Paper No. 11
Presentation Time: 4:15 PM


STROTHER, Paul K., Earth and Environmental Sciences, Boston College, Weston Observatory, 381 Concord Road, Weston, MA 02493,

The evolution of the land plants, beginning with bryophyte-grade cover in the Middle Cambrian and continuing with the Wenlockian origin of primary wood and the Givetian origin of secondary wood and trees, contributed to atmospheric CO2 drawdown via increased weathering, biomass sequestration and subsequent carbon burial. Thus, evolutionary novelty, in the form of woody tissue, ultimately lead to profound change in the physical global environment. The species and genus richness distribution of the acritarchs follows very closely the pCO2 GEOCARB III model.
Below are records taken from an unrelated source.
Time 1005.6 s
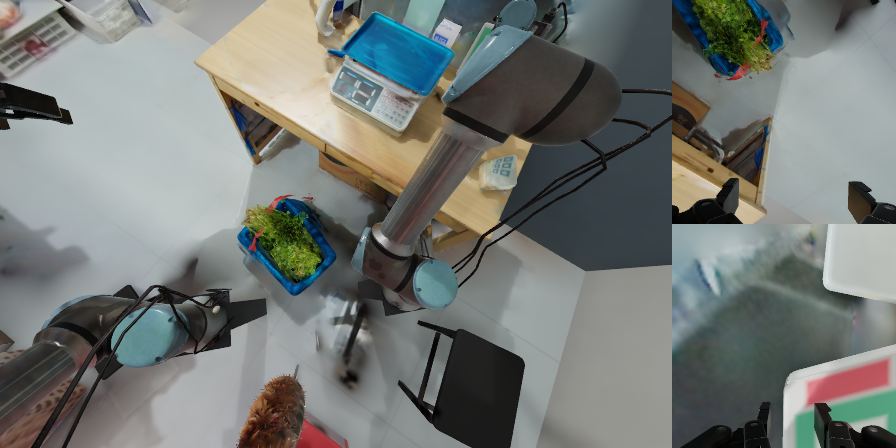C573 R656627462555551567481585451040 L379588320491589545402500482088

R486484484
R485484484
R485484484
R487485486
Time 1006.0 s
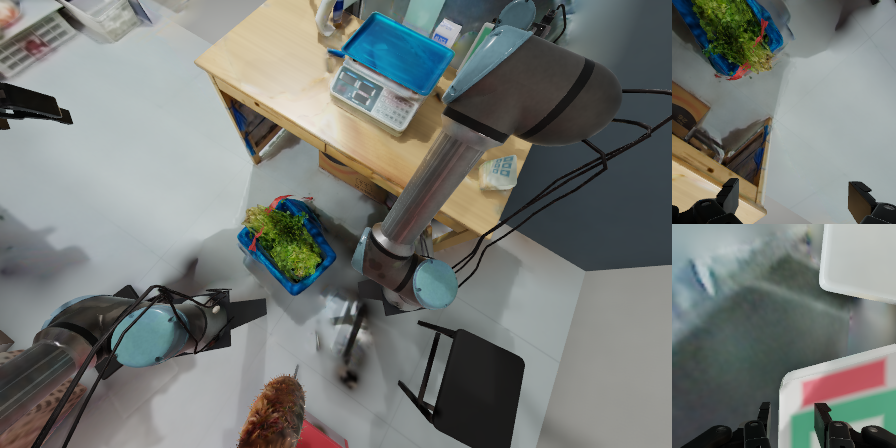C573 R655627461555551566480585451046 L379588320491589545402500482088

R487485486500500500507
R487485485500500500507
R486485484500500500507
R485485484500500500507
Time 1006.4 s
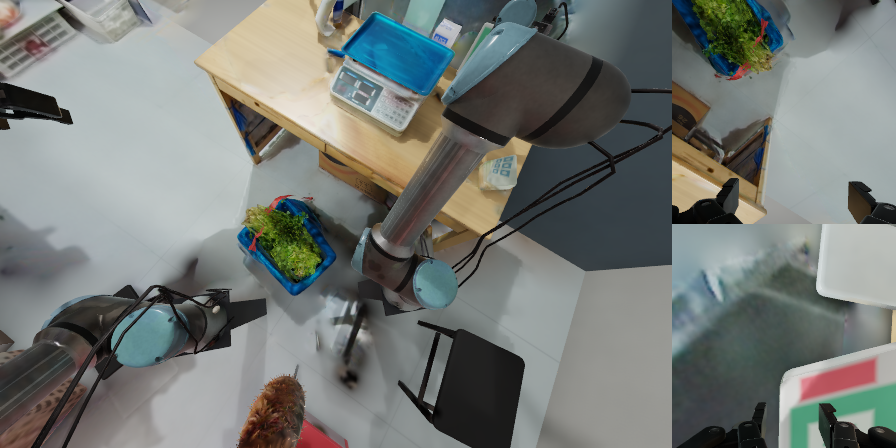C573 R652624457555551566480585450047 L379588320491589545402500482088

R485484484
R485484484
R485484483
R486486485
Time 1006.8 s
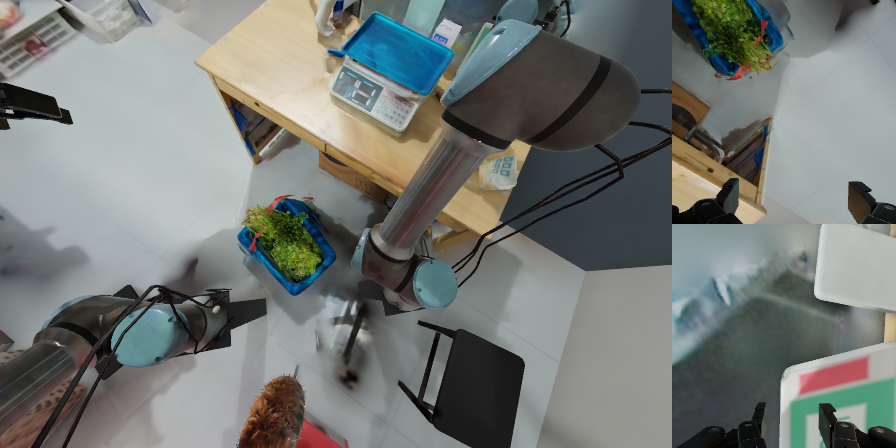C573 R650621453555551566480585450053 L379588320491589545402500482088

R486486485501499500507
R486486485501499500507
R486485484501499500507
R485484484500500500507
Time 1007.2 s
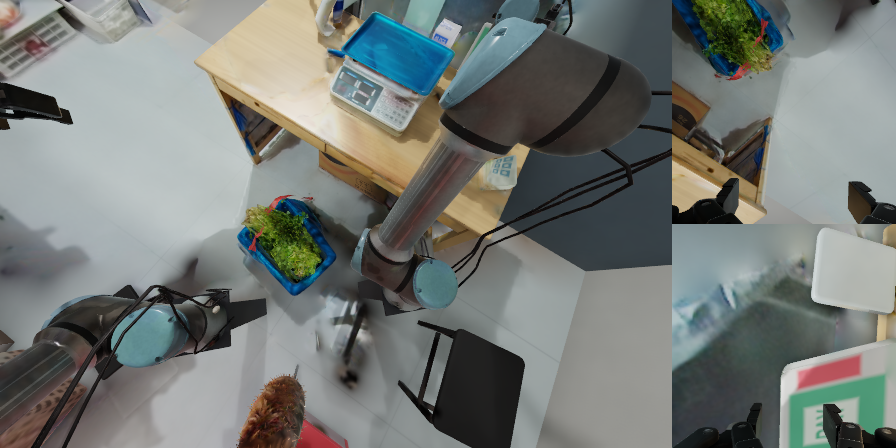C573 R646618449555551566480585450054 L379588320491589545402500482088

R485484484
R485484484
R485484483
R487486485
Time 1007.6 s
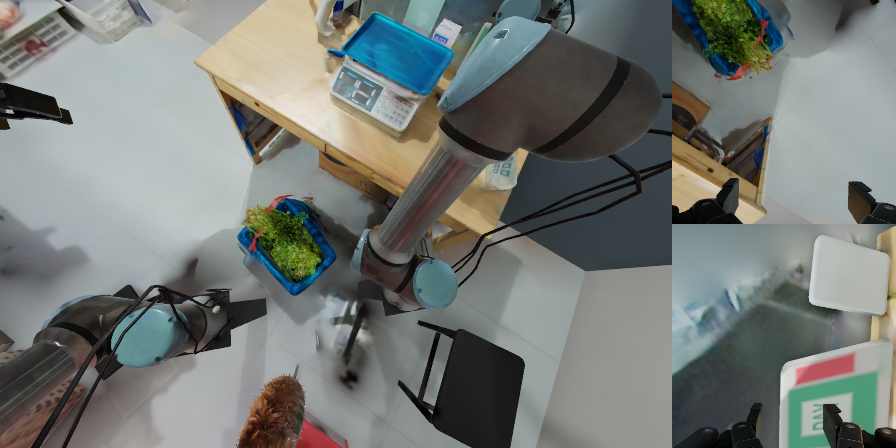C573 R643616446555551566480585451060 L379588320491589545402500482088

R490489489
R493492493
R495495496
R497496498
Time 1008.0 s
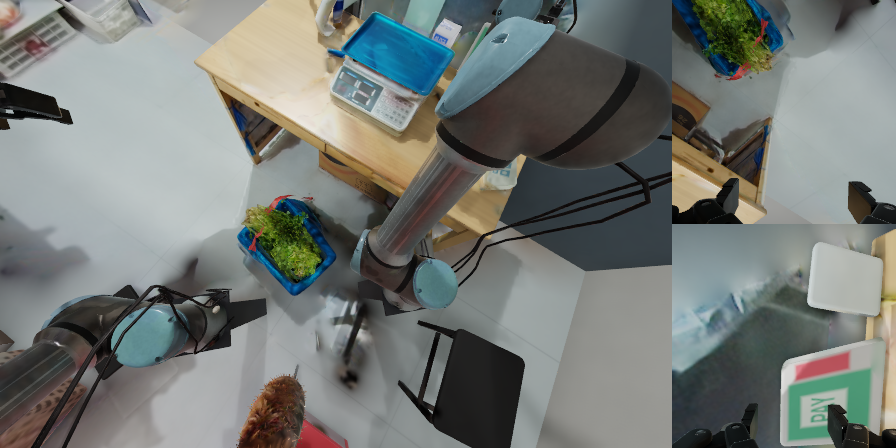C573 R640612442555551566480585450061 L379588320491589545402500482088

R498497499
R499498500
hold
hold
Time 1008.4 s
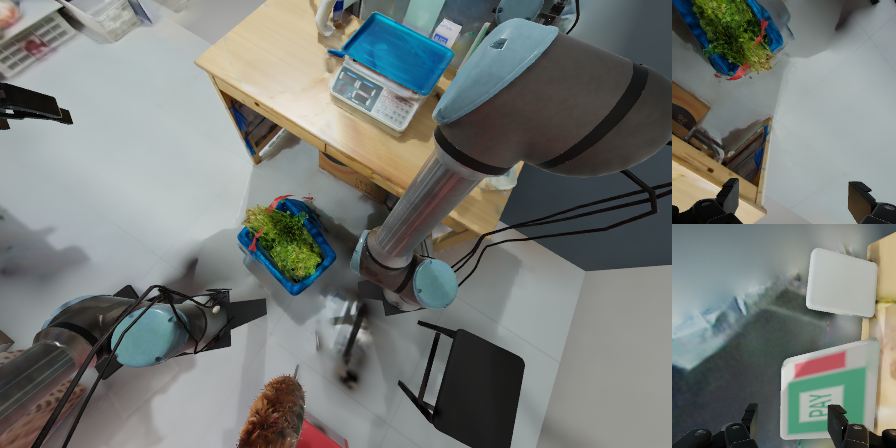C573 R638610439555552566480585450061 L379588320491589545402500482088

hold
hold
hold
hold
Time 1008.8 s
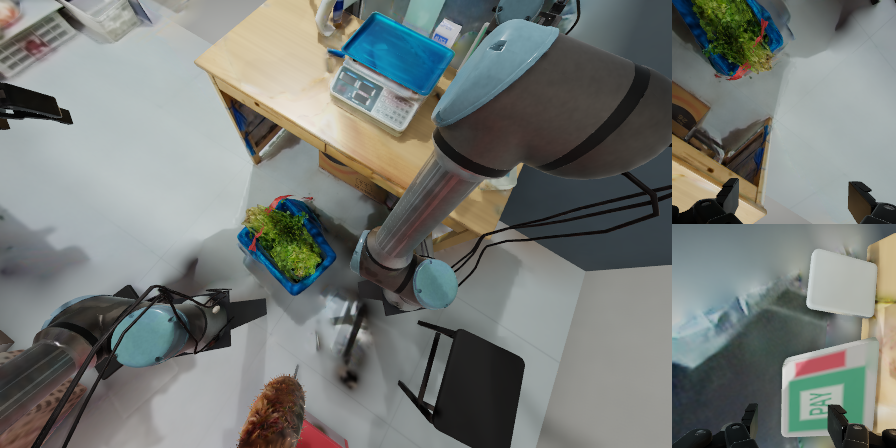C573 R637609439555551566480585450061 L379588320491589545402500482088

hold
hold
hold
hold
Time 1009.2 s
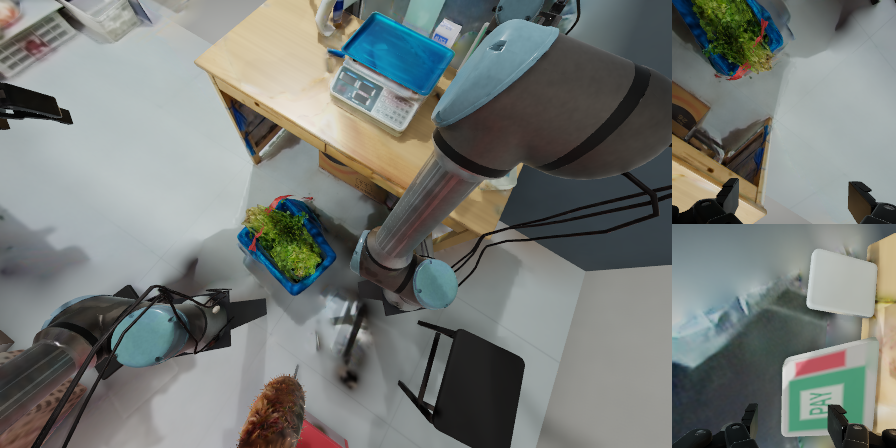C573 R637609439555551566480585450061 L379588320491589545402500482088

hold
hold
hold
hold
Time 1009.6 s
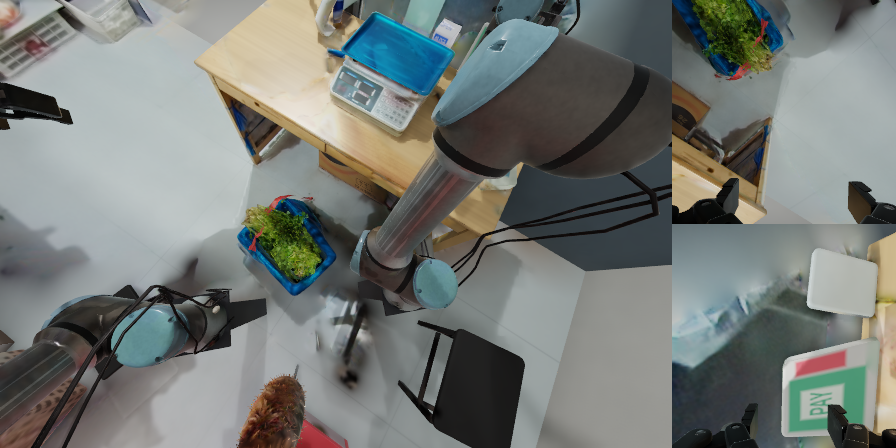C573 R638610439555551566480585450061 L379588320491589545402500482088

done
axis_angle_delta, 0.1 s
Speciation of phytoplankton during the Great Ordovician Biodiversification Event took place under relatively high dissolved CO2(aq) in algae that possessed low Rubisco efficiency. Thus, the early Paleozoic phytoplankton were not limited by CO2 availability. Devonian phytoplankton, however, were subjected to a progressive decline in dissolved CO2(aq) which caused extinction in phytoplankton lineages with inefficient Rubisco and no Carbon Concentration Mechanisms (CCMs). The gradual loss of phytoplankton during the Devonian should have caused a progressive trophic collapse in marine ecosystems whose severity would have been greater in the zooplankton and nekton, than in the benthos, which is trophically buffered. This trophic collapse model predicts that the Devonian extinction was ecologically progressive, was fundamentally gradual in character, and was somewhat decoupled from benthonic invertebrate standing diversity. Intriguingly, this gradual acritarch “phytoplankton blackout” fits more recent diversity estimates which also document gradual Devonian extinction of marine invertebrates over the older catastrophic extinction models.